Je voudrais très brièvement évoquer 3 idées qui me semblent importantes:
1ère idée : Le rôle des investisseurs particuliers dans la création d’entreprises à fort potentiel n’est pas seulement financier.
On ne parle que du financement. Or, le rôle des BA est surtout qualitatif: identification des milliers de projets qui chaque année méritent attention, sélection, amélioration du projet, constitution d’équipes plus fortes, plus réalistes, adaptation de l’aide aux circonstances. Les BA participent donc au processus de découverte des opportunités, au sens d’Hayek. Une grande partie de la valeur ajoutée se transmet hors contractualisation formelle. Ceci est possible parce que cet échange donne lieu à des gratifications non monétaires : intérêt, voire passion pour le projet, plaisir à voir se réaliser une ambition, création de liens forts de complicité créatrice avec les entrepreneurs. Ma plus profonde satisfaction est celle que je retire de la confiance et du respect que me témoignent des entrepreneurs, des années après le premier contact, et même parfois après avoir du constater l’échec de l’aventure.
2° idée : L’amélioration de l’environnement, au niveau national, n’est pas d’abord une question d’avantages fiscaux.
Certes, l’environnement juridico-fiscal est important. Mais ce ne sont pas les avantages fiscaux qui vont durablement permettre que se développe l’activité des BA. Les mesures ‘en faveur de’ sont par essence des compromis inefficaces entre des soucis contradictoires où la réalité économique cède le pas aux préoccupations budgétaires et electoralistes à court terme. Or ce dont ont besoin les BA, c’est de STABILITE FISCALE ! Ma préconisation est simple : que l’investissement direct des particuliers dans la création soit aussi bien traité que toute autre forme d’investissement réputée socialement utile.

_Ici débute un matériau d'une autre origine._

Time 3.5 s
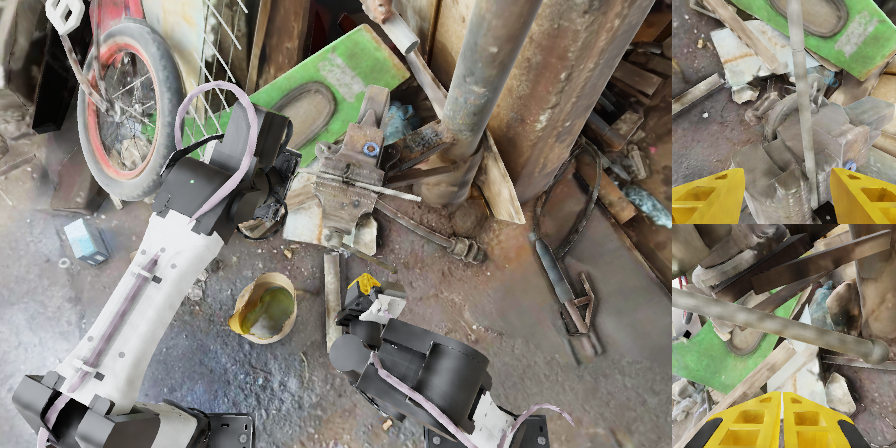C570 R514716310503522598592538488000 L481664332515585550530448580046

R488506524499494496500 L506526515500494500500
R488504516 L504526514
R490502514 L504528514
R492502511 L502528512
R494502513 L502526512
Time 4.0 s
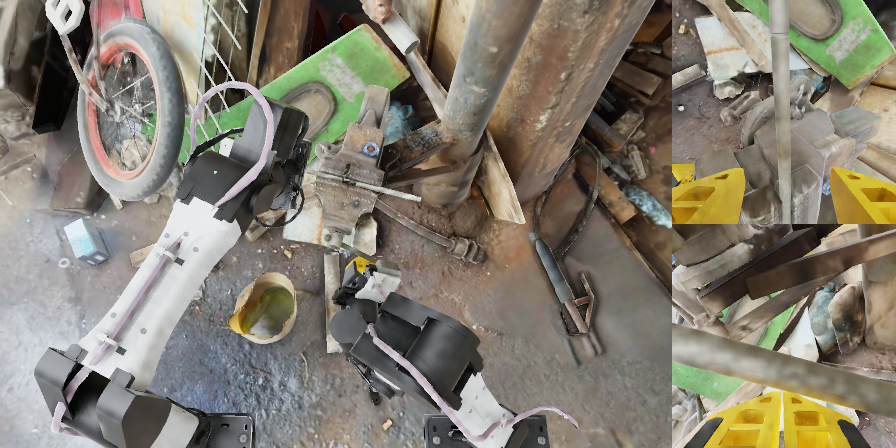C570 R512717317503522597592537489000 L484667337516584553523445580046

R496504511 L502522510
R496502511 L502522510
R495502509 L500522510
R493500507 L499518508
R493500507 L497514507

Mais c’est précisément sur ce critère d’utilité sociale que se situe la spécificité française. Quand presque unanimement les principaux leaders politiques flattent les conservatismes de tout bord et tirent des traites sur un nombre restreint de créateurs de richesse pour garantir des avantages acquis à un nombre croissant d’ayants droit ; quand le chef de l’Etat croit utile de rejeter d’un même élan le libéralisme et le communisme, on doit se demander si les énergies créatives peuvent être efficacement employées dans ce pays. Si, pour reprendre le mot de Charles Beigbeder « créer une entreprise en France, c’est déjà être socialiste », alors financer la création ne peut que faire penser à le fameuse phrase de Lenine : « les capitalistes nous achèteront la corde pour les pendre ».
3° idée : La création d’un environnement favorable au développement de l’activité de BA repose d’abord sur les BA eux-mêmes.

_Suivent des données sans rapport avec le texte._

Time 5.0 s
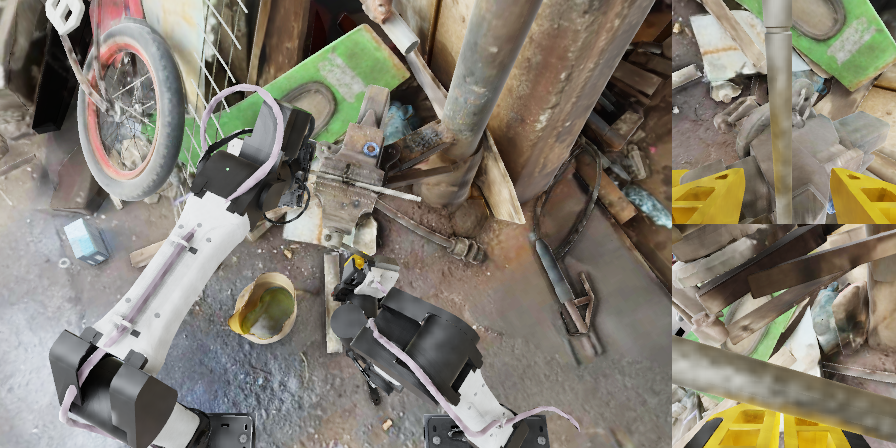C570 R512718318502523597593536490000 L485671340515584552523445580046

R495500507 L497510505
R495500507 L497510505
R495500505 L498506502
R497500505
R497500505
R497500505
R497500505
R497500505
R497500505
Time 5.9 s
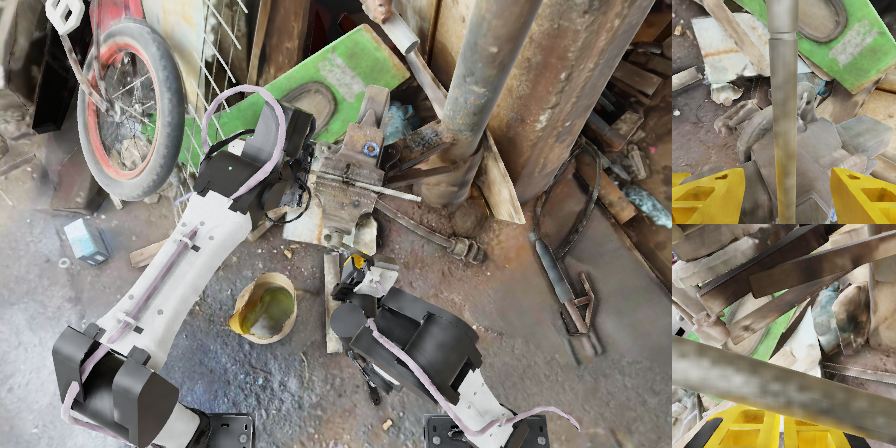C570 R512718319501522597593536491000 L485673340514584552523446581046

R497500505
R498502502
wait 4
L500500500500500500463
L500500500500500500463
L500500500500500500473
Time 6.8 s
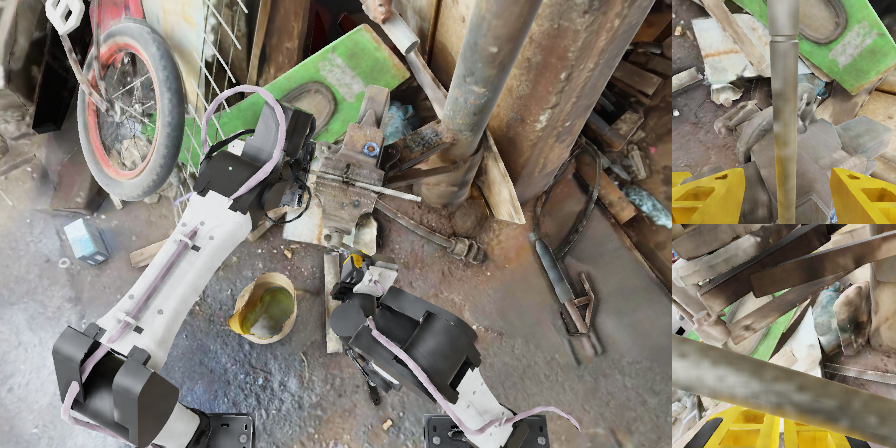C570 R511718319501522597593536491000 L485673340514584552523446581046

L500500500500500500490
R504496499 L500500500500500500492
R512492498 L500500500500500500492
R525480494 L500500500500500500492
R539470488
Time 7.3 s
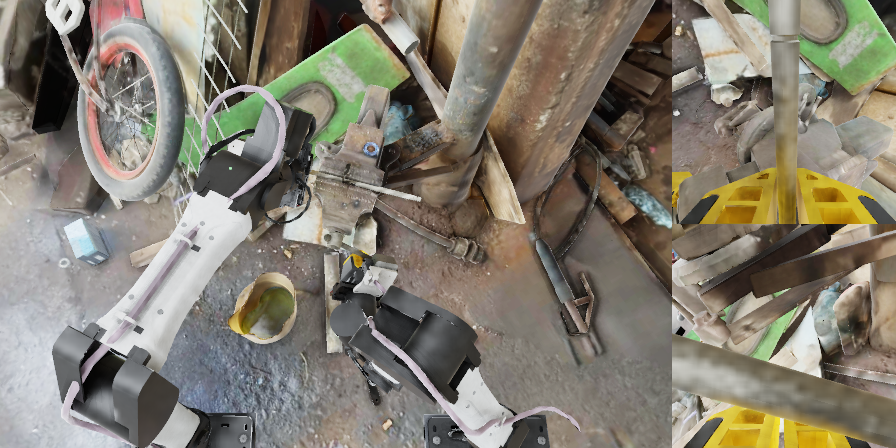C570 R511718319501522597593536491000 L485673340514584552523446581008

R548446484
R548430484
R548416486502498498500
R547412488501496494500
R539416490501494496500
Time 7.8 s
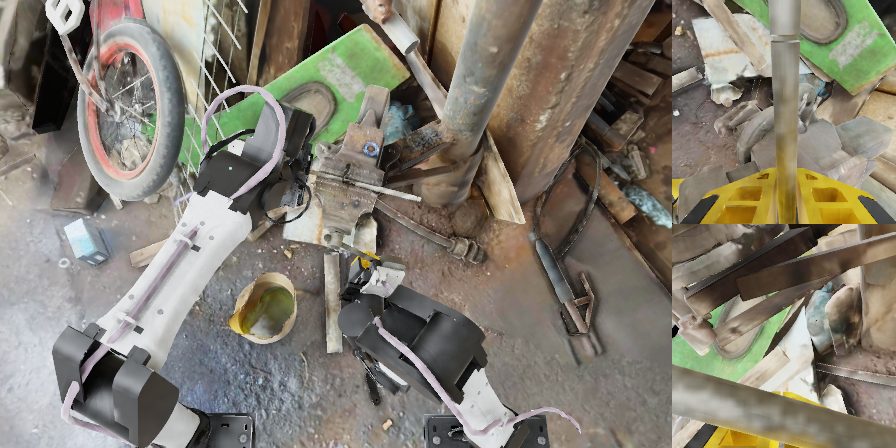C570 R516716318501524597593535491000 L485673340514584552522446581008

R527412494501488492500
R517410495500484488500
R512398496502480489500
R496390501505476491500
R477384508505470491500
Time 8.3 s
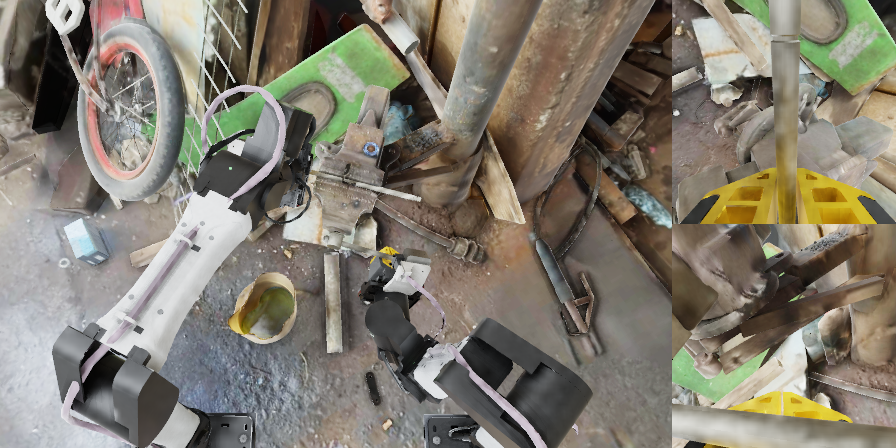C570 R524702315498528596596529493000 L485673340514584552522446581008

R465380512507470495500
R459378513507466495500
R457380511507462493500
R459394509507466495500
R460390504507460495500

Il existe un potentiel considérable de talents, d’énergie et de moyens matériels qui pourraient être mobilisés pour faire jouer à l’investissement des particulier un rôle beaucoup plus important.
Depuis quelque 10 ans, des initiatives ont été prises pour fournir des cadres plus ou moins formalisés de rencontre et d’association des BA. L’association nationale France Angels créée en 2000, œuvre à encourager et multiplier ces initiatives. On compte maintenant une quarantaine de réseaux de BA en France. Rien qu’en Ile de France, plusieurs réseaux ont été créés à l’initiative de France Angels.
Ce mouvement doit encore s’amplifier, et de nombreuses idées intéressantes restent à mettre en œuvre.
Je lance donc un appel à tous ceux qui ont à cœur de démontrer que l’initiative privée peut relever sa part du défi auquel est confronté notre vieux pays : faire en sorte que puissent encore y trouver leurs racines des projets ambitieux, et que les JC Decaux et les Business Objects apparaissent comme les premiers prototypes d’un modèle français de développement d’entreprises mondiales de grande qualité.